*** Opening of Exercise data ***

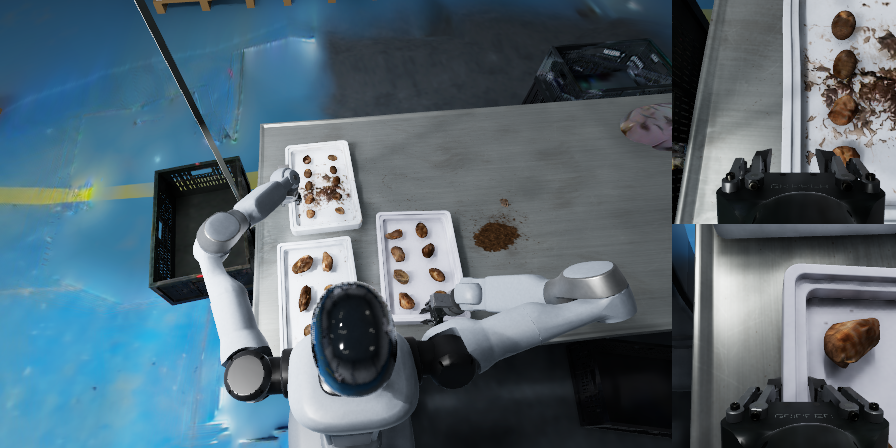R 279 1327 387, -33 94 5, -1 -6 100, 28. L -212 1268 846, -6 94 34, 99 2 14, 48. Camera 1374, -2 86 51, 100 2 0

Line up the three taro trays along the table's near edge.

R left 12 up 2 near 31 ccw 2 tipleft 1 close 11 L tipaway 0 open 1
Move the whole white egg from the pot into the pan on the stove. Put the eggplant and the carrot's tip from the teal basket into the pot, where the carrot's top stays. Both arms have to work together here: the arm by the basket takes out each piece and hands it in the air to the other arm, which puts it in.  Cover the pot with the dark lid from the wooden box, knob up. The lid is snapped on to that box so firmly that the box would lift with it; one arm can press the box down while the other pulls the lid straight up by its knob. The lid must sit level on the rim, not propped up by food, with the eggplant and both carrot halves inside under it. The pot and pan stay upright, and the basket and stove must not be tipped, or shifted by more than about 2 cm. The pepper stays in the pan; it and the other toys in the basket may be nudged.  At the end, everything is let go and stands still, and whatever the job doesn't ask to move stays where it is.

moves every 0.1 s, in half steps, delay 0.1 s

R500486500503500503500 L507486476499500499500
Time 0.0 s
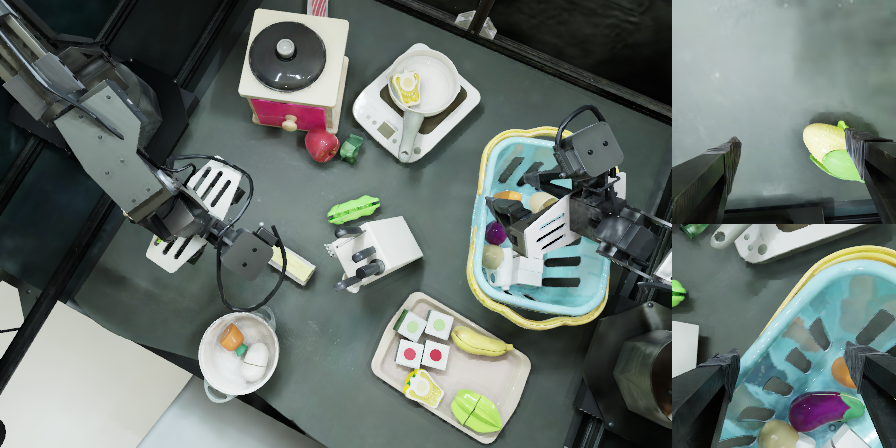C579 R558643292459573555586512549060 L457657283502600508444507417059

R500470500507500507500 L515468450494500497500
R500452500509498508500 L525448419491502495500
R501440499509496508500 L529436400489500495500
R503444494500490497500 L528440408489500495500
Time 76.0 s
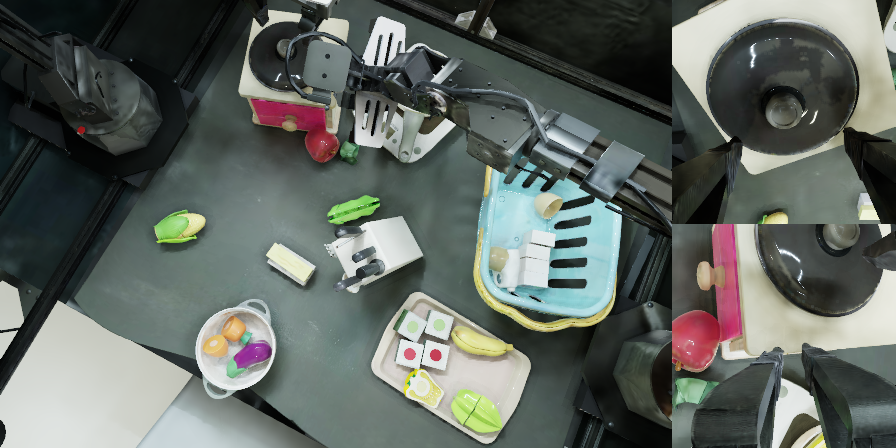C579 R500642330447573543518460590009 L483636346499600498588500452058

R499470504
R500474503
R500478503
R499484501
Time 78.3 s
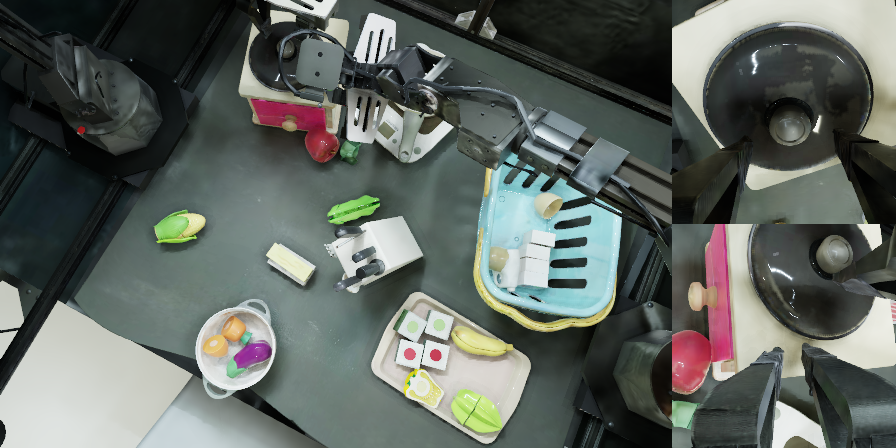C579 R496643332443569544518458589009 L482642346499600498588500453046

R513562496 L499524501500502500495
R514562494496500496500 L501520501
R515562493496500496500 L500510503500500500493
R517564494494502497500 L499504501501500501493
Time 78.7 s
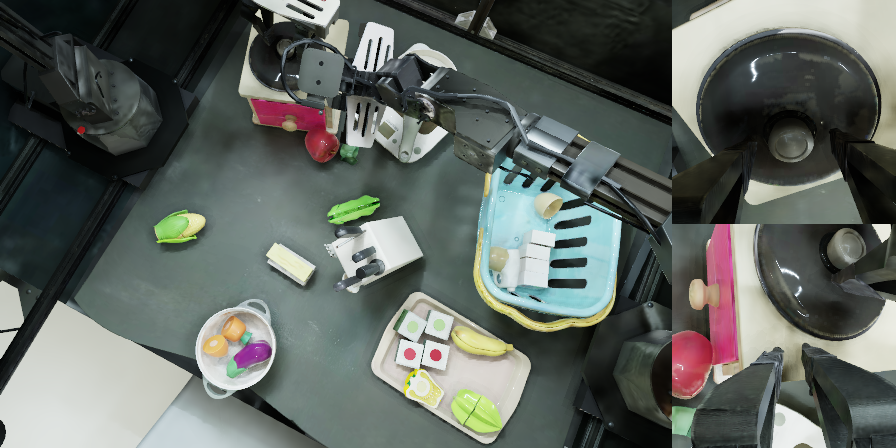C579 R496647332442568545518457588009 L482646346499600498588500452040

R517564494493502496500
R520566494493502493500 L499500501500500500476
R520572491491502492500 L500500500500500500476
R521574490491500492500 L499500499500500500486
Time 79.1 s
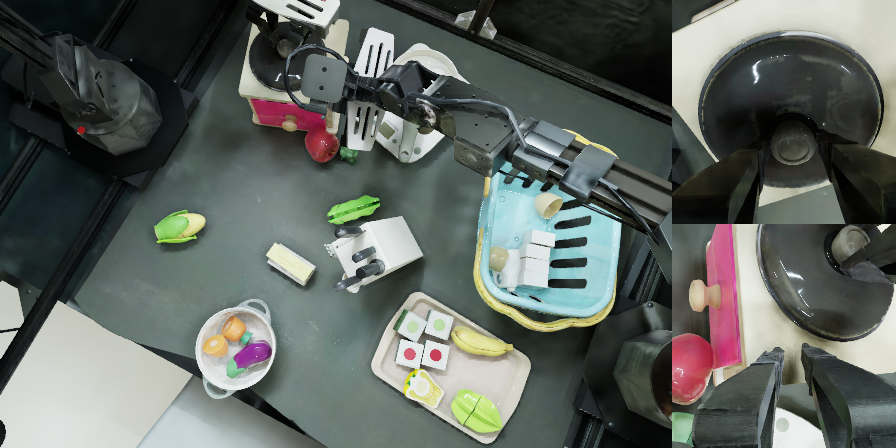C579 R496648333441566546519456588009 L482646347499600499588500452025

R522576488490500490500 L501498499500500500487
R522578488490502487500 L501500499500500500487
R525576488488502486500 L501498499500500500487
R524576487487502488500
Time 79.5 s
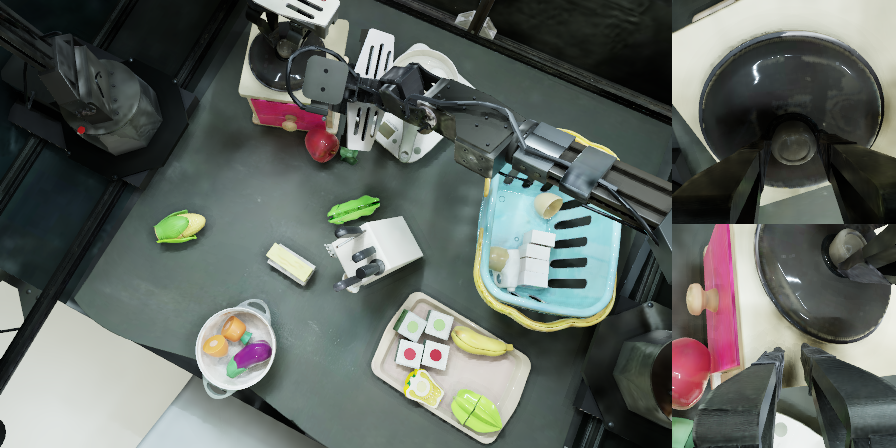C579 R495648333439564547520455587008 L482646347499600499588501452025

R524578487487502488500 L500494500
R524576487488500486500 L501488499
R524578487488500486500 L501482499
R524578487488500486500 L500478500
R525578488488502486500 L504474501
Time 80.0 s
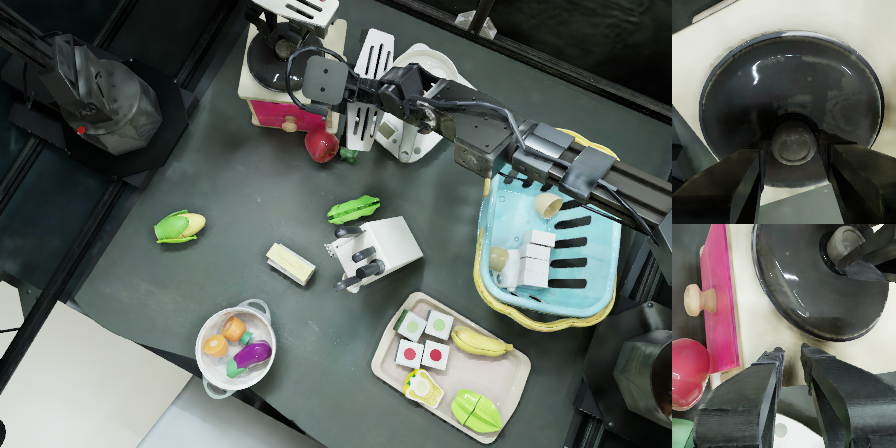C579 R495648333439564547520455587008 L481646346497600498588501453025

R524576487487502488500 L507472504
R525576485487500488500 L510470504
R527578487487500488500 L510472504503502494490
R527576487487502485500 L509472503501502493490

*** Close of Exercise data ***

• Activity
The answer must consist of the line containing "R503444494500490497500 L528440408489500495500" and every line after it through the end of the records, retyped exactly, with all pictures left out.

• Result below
R503444494500490497500 L528440408489500495500
Time 76.0 s
C579 R500642330447573543518460590009 L483636346499600498588500452058

R499470504
R500474503
R500478503
R499484501
Time 78.3 s
C579 R496643332443569544518458589009 L482642346499600498588500453046

R513562496 L499524501500502500495
R514562494496500496500 L501520501
R515562493496500496500 L500510503500500500493
R517564494494502497500 L499504501501500501493
Time 78.7 s
C579 R496647332442568545518457588009 L482646346499600498588500452040

R517564494493502496500
R520566494493502493500 L499500501500500500476
R520572491491502492500 L500500500500500500476
R521574490491500492500 L499500499500500500486
Time 79.1 s
C579 R496648333441566546519456588009 L482646347499600499588500452025

R522576488490500490500 L501498499500500500487
R522578488490502487500 L501500499500500500487
R525576488488502486500 L501498499500500500487
R524576487487502488500
Time 79.5 s
C579 R495648333439564547520455587008 L482646347499600499588501452025

R524578487487502488500 L500494500
R524576487488500486500 L501488499
R524578487488500486500 L501482499
R524578487488500486500 L500478500
R525578488488502486500 L504474501
Time 80.0 s
C579 R495648333439564547520455587008 L481646346497600498588501453025

R524576487487502488500 L507472504
R525576485487500488500 L510470504
R527578487487500488500 L510472504503502494490
R527576487487502485500 L509472503501502493490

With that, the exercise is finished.